Northeastern Section - 37th Annual Meeting (March 25-27, 2002)

Paper No. 0
Presentation Time: 8:00 AM-12:00 PM

A PRELIMINARY LOOK AT THE SEDIMENTS OF THE LOWER HELL CREEK IN NORTHEASTERN MONTANA


COFFEY, Ruth and MATTISON, Rebecca G., Geology Department, Wellesley College, 106 Central Street, Wellesley, MA 02481, rcoffey@wellesley.edu

The Hell Creek Formation (late Maastrichtian), a predominately fluvial deposit, overlies the Fox Hills Formation, a predominately marine deposit. The contact between the two formations in northeastern Montana is a transitional zone, showing evidence of fluvial channel scours alternating with estuarine tidal flows.
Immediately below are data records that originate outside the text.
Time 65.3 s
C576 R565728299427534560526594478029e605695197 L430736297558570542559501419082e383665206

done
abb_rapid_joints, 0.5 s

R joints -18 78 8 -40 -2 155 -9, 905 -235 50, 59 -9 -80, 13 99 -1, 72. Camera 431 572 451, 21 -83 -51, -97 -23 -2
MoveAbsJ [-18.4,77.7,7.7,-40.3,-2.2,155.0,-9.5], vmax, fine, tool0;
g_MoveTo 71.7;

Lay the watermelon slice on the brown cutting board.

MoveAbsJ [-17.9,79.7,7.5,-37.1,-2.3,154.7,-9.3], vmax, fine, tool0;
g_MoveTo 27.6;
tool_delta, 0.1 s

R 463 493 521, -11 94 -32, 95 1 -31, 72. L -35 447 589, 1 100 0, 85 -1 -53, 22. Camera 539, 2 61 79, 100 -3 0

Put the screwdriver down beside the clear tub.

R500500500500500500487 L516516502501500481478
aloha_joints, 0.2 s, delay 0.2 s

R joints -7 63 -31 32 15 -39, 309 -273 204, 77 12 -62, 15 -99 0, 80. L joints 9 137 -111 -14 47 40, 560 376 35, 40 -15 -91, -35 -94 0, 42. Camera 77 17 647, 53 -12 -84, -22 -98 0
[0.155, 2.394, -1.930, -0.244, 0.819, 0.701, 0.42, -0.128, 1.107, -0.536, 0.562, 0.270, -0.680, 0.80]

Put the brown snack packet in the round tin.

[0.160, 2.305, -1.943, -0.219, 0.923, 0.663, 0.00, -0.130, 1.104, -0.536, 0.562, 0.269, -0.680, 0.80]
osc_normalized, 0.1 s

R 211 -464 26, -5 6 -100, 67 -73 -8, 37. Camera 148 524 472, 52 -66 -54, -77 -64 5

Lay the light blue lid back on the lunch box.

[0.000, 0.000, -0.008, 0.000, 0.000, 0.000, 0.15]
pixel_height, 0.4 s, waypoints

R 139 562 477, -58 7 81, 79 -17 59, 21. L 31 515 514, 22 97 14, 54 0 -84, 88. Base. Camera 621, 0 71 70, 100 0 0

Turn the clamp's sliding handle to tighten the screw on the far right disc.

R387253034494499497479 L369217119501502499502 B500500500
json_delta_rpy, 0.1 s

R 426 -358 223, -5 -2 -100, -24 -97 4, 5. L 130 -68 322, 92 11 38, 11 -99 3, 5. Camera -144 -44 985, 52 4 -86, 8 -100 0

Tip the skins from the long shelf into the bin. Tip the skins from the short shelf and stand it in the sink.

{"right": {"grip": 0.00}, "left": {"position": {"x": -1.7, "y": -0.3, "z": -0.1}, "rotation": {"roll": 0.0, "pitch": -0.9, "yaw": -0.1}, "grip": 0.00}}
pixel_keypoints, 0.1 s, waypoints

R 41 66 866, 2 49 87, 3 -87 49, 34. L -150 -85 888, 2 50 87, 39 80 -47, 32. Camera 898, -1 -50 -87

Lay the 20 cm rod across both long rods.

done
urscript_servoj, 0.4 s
As a geologic component of a long term, multi-faceted paleo project operated jointly by the Museum of the Rockies (Montana State University), and the University of California, Berkley, we have been analyzing the sediments in one of many fossiliferous areas (the "Fiske" site) of the Lower Hell Creek . Our long term goal is to reconstruct the paleoenvironment of our immediate area, and to correlate it spatially and temporally with other fossiliferous sites in the larger study area. We began the reconstruction of the paleoenvironment by selecting three large hills in the area that we could correlate visually by tracing key beds. The hills consist of poorly cemented sandstones, friable siltstones and mudstones, plus numerous discontinuous beds of irregular organic deposits that range from peat to low grade coal. Sedimentary structures (graded bedding, cross beds, ripples, hummucky cross stratification) are present but hard to collect because of poor consolidation. Also present are spatially extensive layers of micrite. Some of these are associated with leaf impressions, others are associated with fresh water clams and gastropods, others are barren. Preliminary identification of the invertebrate fauna suggests that we are dealing with low energy lacustrine environments alternating with higher energy fluvial deposits. We have constructed preliminary fence diagrams of the area, and have collected sand, silt and mud samples. We are analyzing the sandstones using sieving techniques (grain size distributions, mean grain size, sorting parameters), compositions, rounding. We are using X-ray diffraction to get a preliminary look at the composition of the mudstones. Ultimately we will be able to combine our geologic assessment of the sedimentary environment with the rest of the project's paleontological data to reconstruct a complete picture of the Late Cretaceous in Northeastern Montana.